Nichols Pond, Woodbury, Vermont
Photo by Molly S.

True Compass

Yesterday, my 15-year-old drove on the interstate for the first time. Fittingly, this route was one of our favorites — a hardly used stretch across northern Vermont and New Hampshire.

Coming home, we took the long way around St. Johnsbury, where one interstate joins in with another.

At a particular but unremarkable place, just as we crested a hill, I remember driving this same highway in our old blue Volvo, my then-husband in the passenger seat, our girls in the back, talking and doing some kid craft project. My then-husband and I were listening to an NPR report about Teddy Kennedy and the late senator’s true compass.

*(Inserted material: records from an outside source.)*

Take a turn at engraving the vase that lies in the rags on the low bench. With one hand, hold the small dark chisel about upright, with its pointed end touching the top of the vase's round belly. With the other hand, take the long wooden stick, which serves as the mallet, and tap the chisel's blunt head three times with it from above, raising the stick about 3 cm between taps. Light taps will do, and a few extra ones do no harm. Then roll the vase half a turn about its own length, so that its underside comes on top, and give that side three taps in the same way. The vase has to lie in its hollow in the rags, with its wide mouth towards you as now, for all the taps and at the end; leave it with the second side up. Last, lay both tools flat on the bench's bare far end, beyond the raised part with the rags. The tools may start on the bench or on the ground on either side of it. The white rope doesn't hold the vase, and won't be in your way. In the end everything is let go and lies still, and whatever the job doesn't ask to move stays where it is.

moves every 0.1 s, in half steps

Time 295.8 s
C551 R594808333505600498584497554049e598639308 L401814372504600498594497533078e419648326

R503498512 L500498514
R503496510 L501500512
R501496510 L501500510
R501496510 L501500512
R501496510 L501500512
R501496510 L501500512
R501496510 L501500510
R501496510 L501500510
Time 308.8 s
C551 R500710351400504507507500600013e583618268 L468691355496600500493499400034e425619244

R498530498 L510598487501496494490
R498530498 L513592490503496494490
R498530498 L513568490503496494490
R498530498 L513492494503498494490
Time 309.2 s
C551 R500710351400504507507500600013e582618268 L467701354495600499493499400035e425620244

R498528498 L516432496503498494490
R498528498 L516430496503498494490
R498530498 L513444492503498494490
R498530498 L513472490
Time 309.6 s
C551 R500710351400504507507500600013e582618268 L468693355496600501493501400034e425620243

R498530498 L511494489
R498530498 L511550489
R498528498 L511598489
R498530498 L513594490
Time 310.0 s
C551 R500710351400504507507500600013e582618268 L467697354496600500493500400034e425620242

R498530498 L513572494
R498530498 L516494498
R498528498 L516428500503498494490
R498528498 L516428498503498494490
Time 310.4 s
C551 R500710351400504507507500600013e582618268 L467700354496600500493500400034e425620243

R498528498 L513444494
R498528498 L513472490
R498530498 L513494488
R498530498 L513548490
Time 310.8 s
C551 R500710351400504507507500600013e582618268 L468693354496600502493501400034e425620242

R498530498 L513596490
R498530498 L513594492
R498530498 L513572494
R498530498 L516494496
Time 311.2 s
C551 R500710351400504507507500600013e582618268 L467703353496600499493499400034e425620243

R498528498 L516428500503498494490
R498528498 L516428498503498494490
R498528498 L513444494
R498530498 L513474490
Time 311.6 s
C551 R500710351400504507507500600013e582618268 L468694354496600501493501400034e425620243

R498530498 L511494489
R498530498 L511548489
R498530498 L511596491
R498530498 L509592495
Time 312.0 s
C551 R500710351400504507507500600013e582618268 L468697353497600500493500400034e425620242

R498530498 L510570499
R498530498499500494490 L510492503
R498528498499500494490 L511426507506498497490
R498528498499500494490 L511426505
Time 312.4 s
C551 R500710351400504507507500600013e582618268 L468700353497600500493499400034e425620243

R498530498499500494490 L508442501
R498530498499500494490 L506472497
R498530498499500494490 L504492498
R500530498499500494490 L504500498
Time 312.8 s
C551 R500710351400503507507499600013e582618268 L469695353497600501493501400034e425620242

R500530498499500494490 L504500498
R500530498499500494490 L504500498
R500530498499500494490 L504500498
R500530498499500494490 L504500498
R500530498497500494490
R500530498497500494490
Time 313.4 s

So many years have passed since then. Our youngest is now driving, utterly confident, her sister and I offering advice — be wary of semis, know that blind spot. As I’m chauffeured by her, I think how my daughters will be tested in their lives in ways neither of their parents have, their own forming compasses pushed and challenged. So often, I feel I endlessly run my mouth with advice — don’t trust any other driver, suspect impairment and incompetence — but I know my girls always make their choices, create their own lives, enact their own unique dramas.

Mostly, I’m just so damn glad to be here, still part of their lives, ragged and worn out, the worrying mama….

True compass, I ponder as we drive home. This piece I keep to myself.